Besides, contrary to those who wish to believe that female orgasm must have promoted "reproductive success," not only is there "little or no good evidence that differences in orgasm rate have any reproductive consequences at all" (Lloyd, p. 36); where there is evidence that points to reproductive consequences, all indications are that the less ability women had to control their own sexuality, let alone to insist upon enjoyment of female orgasm, the larger number of children they bore. Consider female genital cutting, which either diminishes or eliminates the capacity for female orgasm depending on types of cutting. You would expect that cut women have fewer children than uncut women, if female orgasm in any way led to "reproductive success," but such is not the case:
To date, no study has found an association between reproductive capability and FGC. While the Jones et al. study in Burkina Faso found that women who have been cut are more likely to experience obstetric complications, a 1998-1999 NHRC study found that women who were circumcised married earlier than uncircumcised women, and that circumcised women had greater total fertility than uncircumcised women (Reason 2004). Another study based on DHS surveys in the Central African Republic, Côte d’Ivoire, and Tanzania found that, when controlling for confounding socioeconomic, demographic and cultural variables, circumcised women, grouped by age at circumcision, did not have significantly different odds of infertility nor of childbearing than uncut women (emphasis added, Larsen and Yan, 2000). (Elizabeth F. Jackson, Philip B. Adongo, Ayaga A. Bawah, Ellie Feinglass, and James F. Phillips, "The Relationship between Female Genital Cutting and Fertility in Kassena-Nankana District of Northern Ghana," Paper presented at the Annual Meeting of the Population Association of America, Philadelphia, Pennsylvania, March 31-April 2, 2005, p. 4)If anything, patriarchal societies that diminish or eliminate women's capacity for orgasm, by genital cutting or any other means, appear to make women bear more children -- more "reproductively successful" -- than those that leave it intact.

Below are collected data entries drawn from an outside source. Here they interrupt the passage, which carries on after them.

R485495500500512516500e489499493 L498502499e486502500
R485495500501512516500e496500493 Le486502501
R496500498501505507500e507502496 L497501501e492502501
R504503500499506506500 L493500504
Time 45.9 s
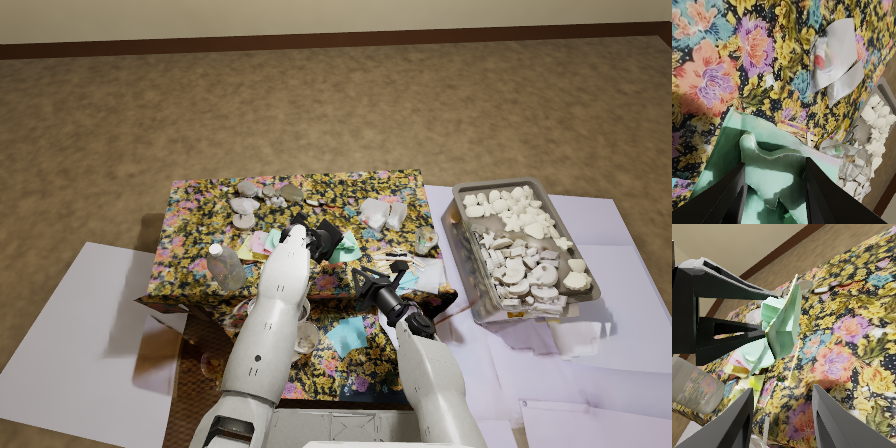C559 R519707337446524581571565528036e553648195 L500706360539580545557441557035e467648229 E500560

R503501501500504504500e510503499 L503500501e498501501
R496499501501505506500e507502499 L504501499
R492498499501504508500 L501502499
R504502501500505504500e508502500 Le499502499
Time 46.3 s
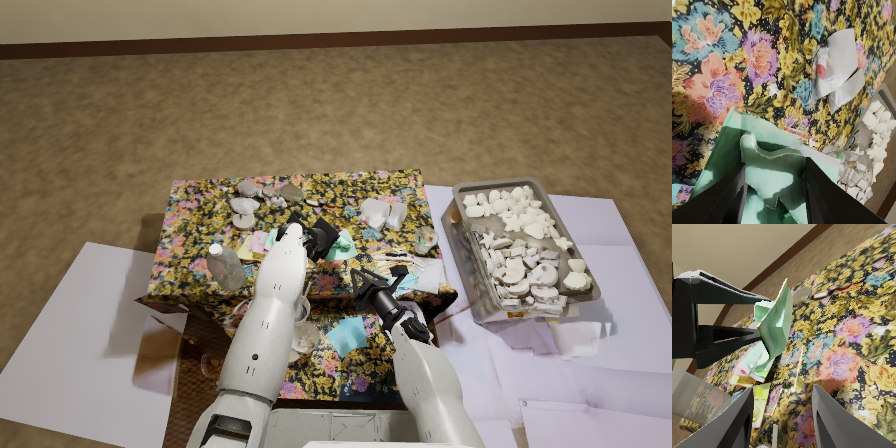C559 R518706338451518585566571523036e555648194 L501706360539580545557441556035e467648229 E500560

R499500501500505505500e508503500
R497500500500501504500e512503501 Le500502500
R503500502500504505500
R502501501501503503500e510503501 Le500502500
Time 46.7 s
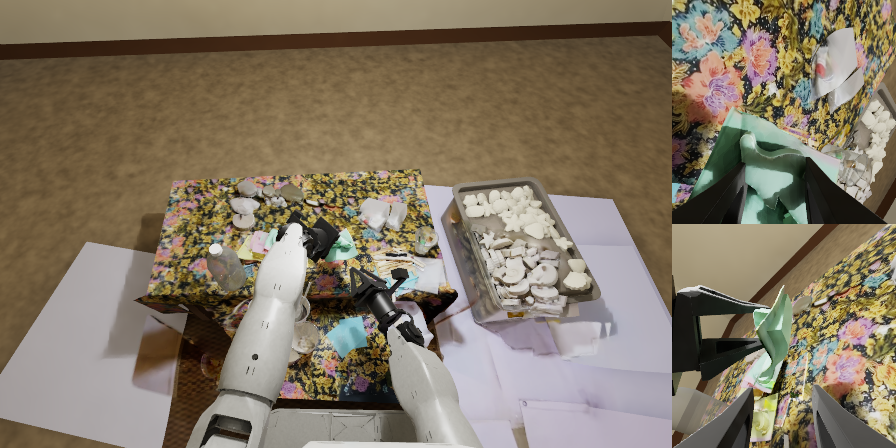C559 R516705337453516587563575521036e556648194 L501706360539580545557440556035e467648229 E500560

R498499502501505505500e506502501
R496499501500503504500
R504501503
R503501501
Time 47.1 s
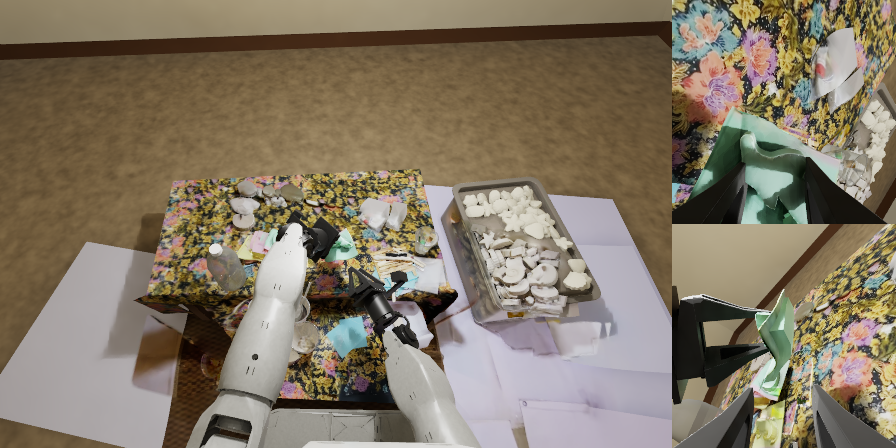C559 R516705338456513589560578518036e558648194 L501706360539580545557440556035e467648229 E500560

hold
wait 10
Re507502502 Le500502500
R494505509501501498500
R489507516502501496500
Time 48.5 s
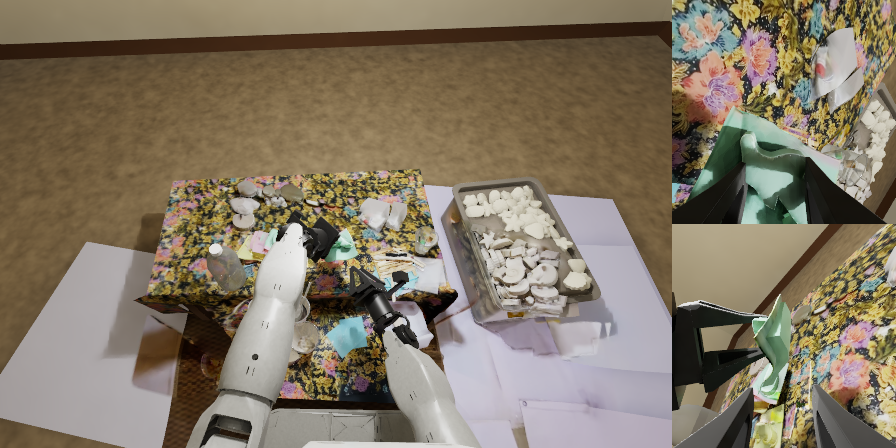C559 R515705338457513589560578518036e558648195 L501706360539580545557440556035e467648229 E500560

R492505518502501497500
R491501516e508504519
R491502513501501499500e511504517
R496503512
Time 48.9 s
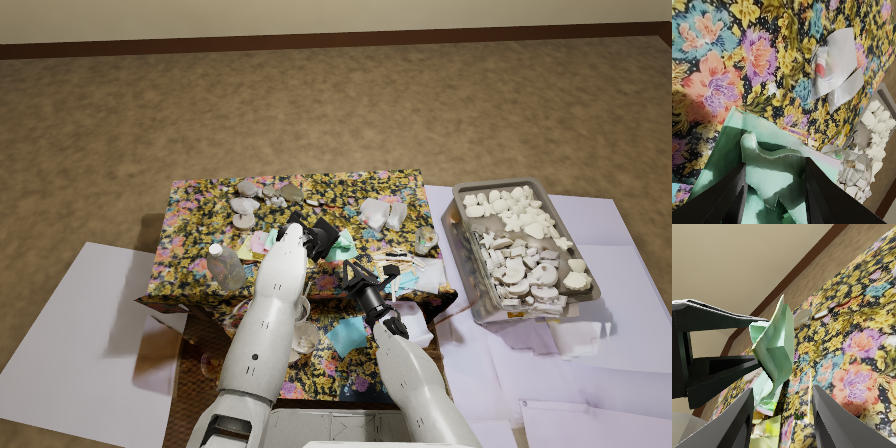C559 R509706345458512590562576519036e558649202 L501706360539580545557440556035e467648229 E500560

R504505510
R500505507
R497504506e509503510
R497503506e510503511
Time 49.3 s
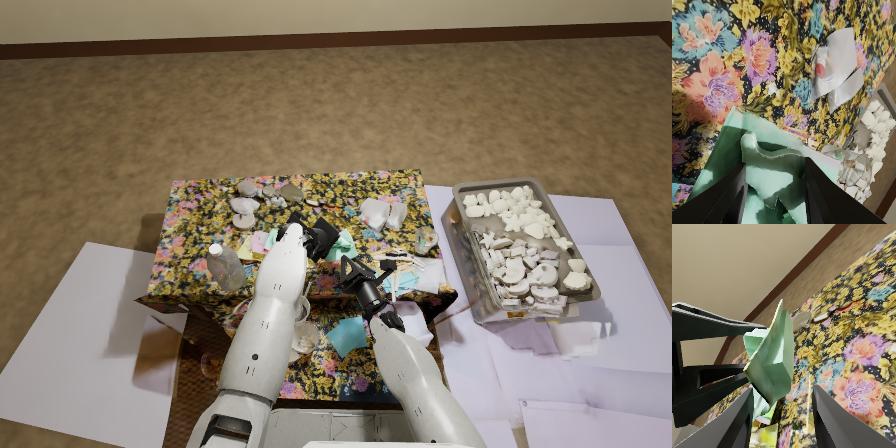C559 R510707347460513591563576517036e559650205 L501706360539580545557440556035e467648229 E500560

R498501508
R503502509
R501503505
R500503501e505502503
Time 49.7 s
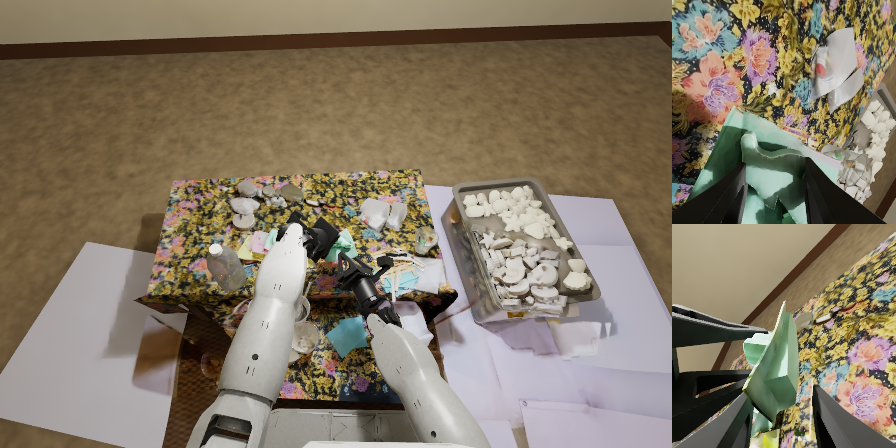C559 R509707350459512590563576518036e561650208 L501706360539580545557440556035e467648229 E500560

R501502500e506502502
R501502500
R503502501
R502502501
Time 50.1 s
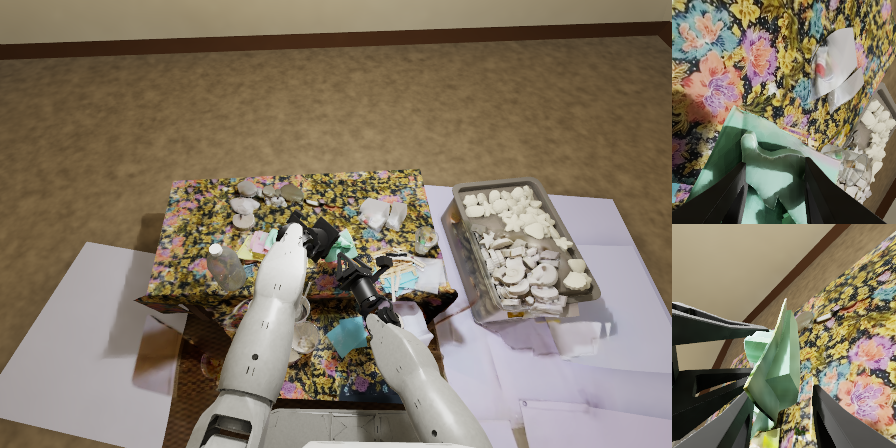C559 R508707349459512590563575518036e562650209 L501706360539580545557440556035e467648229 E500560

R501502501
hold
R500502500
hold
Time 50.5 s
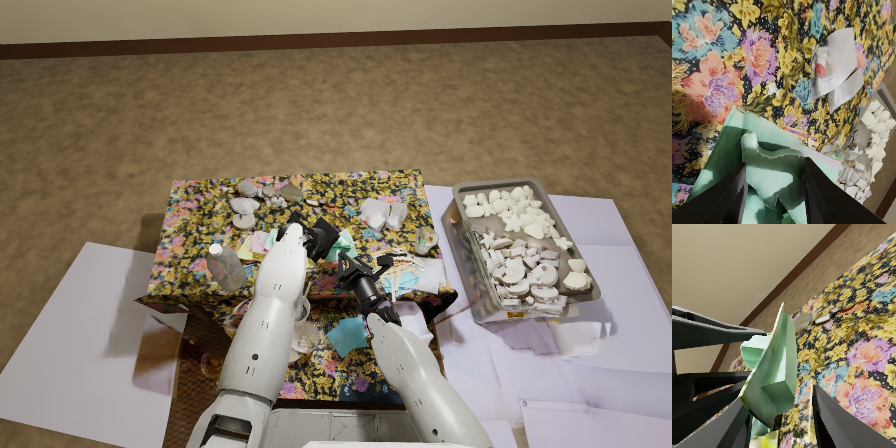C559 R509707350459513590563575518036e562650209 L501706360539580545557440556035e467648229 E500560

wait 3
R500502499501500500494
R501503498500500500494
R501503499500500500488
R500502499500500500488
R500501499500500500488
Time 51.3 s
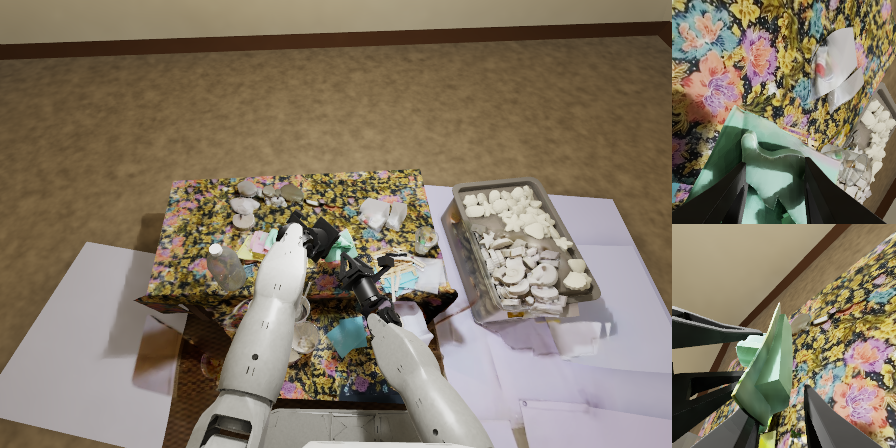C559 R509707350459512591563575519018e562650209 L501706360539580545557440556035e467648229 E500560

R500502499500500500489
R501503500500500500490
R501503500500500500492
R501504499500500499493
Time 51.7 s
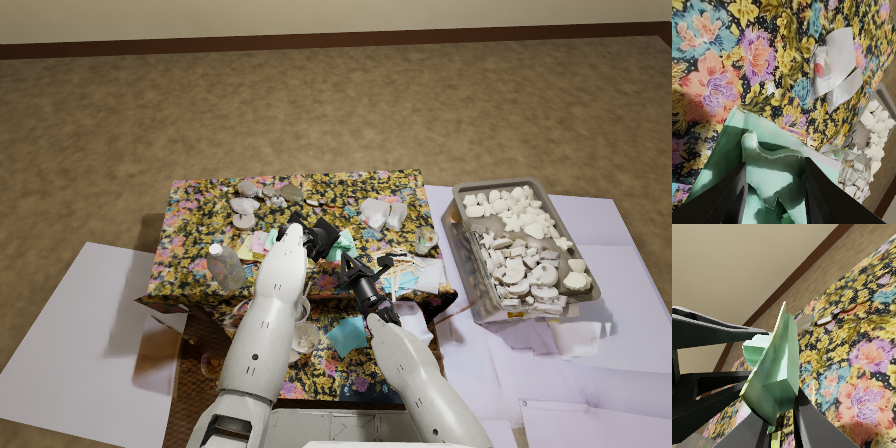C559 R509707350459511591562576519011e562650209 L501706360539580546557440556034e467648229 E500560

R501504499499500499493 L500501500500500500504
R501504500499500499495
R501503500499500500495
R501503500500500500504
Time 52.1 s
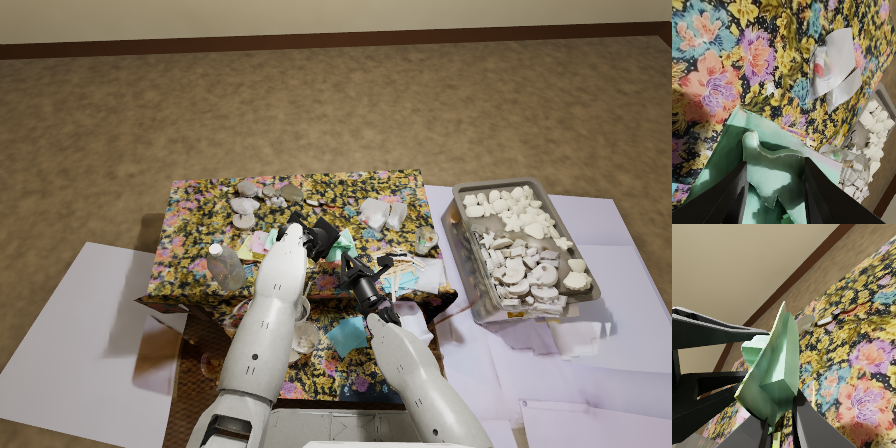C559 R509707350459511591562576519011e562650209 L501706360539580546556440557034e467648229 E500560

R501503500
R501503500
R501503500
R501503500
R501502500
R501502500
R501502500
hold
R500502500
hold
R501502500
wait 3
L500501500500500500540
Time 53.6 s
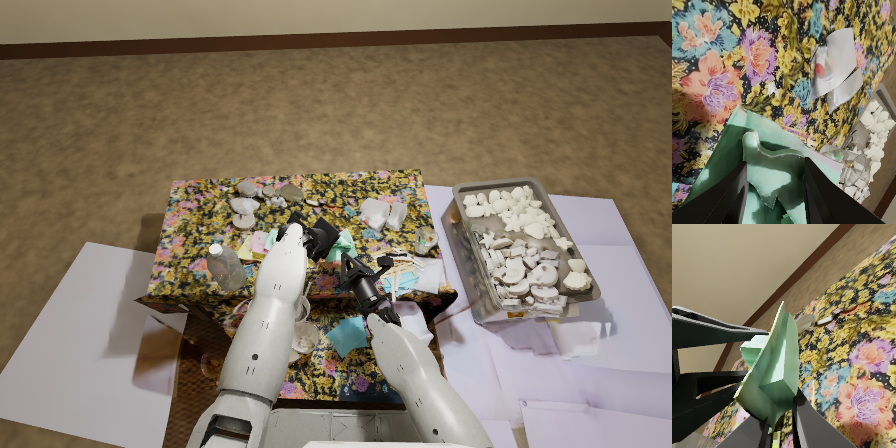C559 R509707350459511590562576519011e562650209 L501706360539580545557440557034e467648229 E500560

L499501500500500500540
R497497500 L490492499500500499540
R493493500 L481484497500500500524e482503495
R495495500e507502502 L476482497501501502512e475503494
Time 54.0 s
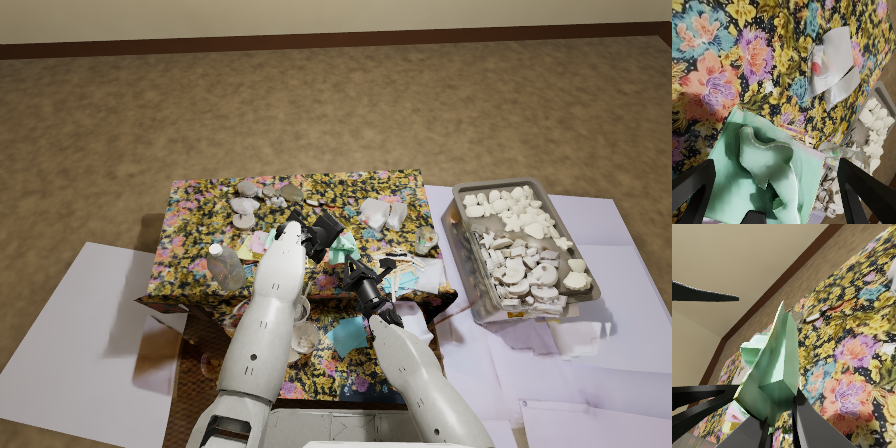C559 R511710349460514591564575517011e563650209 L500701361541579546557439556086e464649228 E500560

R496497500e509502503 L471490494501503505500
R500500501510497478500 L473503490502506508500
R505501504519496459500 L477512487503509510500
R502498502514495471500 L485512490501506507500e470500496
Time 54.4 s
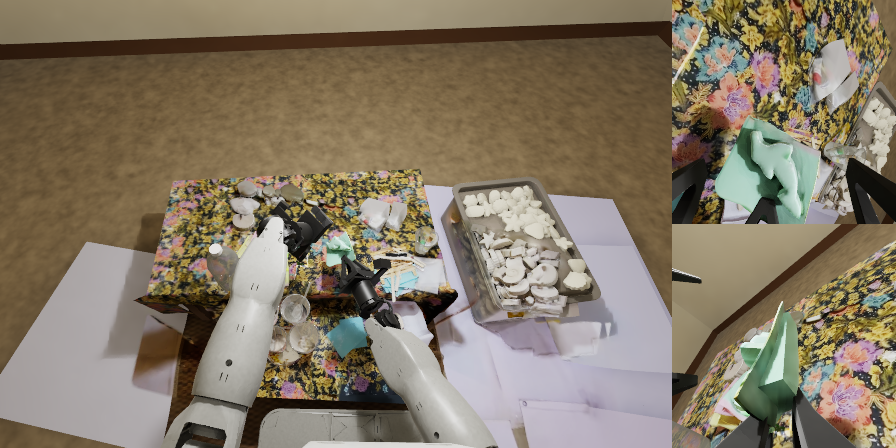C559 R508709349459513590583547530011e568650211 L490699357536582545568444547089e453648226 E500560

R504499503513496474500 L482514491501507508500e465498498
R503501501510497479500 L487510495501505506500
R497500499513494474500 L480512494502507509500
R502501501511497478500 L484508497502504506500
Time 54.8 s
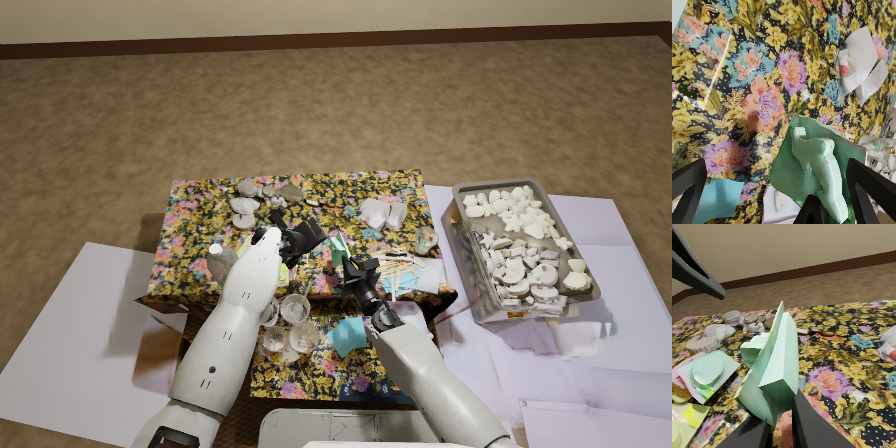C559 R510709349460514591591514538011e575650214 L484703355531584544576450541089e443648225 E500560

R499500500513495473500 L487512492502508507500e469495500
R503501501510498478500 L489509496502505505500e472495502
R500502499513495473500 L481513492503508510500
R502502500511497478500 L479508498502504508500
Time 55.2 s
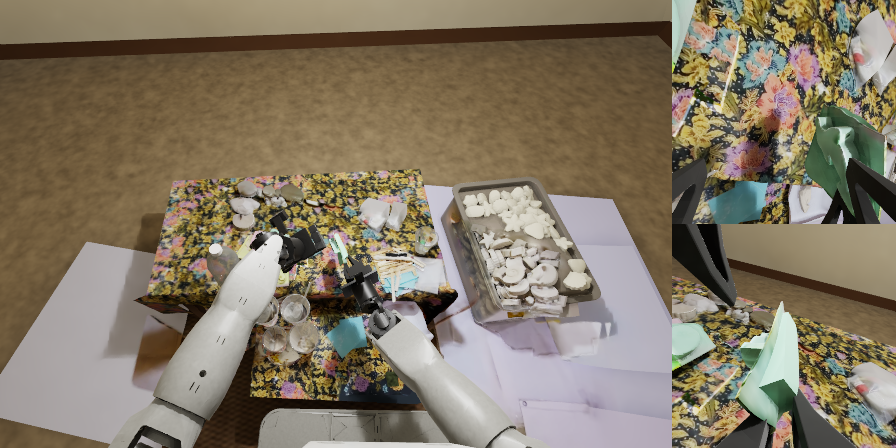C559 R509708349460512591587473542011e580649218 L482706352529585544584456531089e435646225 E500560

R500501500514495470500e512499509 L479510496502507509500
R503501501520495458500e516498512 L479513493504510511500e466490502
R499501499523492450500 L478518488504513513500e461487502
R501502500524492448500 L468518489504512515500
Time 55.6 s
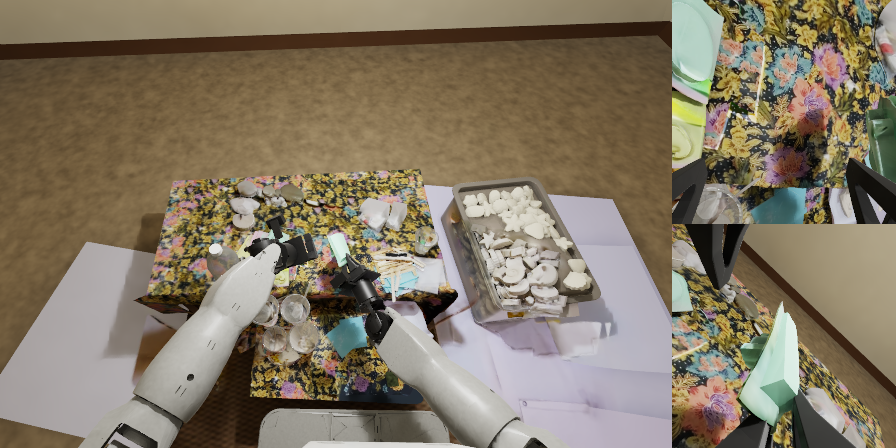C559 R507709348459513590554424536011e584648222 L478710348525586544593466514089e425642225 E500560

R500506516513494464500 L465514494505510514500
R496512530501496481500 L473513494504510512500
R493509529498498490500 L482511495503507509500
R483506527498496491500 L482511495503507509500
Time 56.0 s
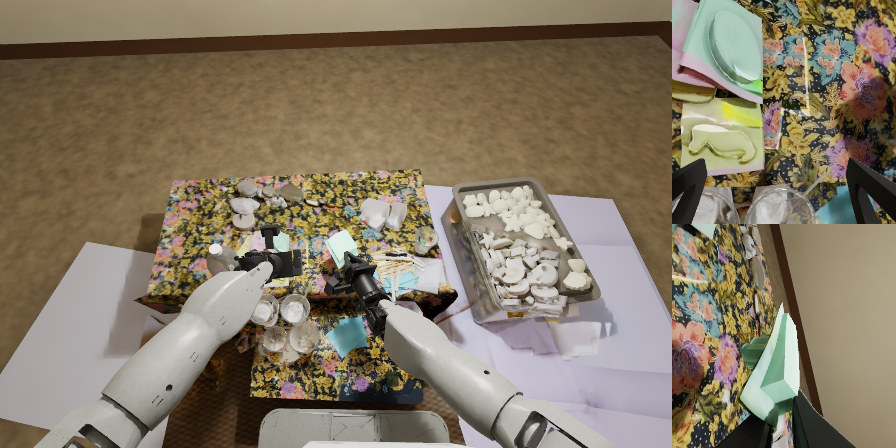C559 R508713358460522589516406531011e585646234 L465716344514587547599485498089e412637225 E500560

In short, women discovered and have developed their capacity for orgasm on their own, for their own pleasure rather than reproduction, in spite of men who either have neglected it or sought to curtail or destroy it.
1 comment:
For people interested in this topic, I strongly recommend _The Technology of Orgasm: "hysteria," the vibrator, and women's sexual satisfaction_ by Rachel P. Maines.
It's basically a social history of the vibrator.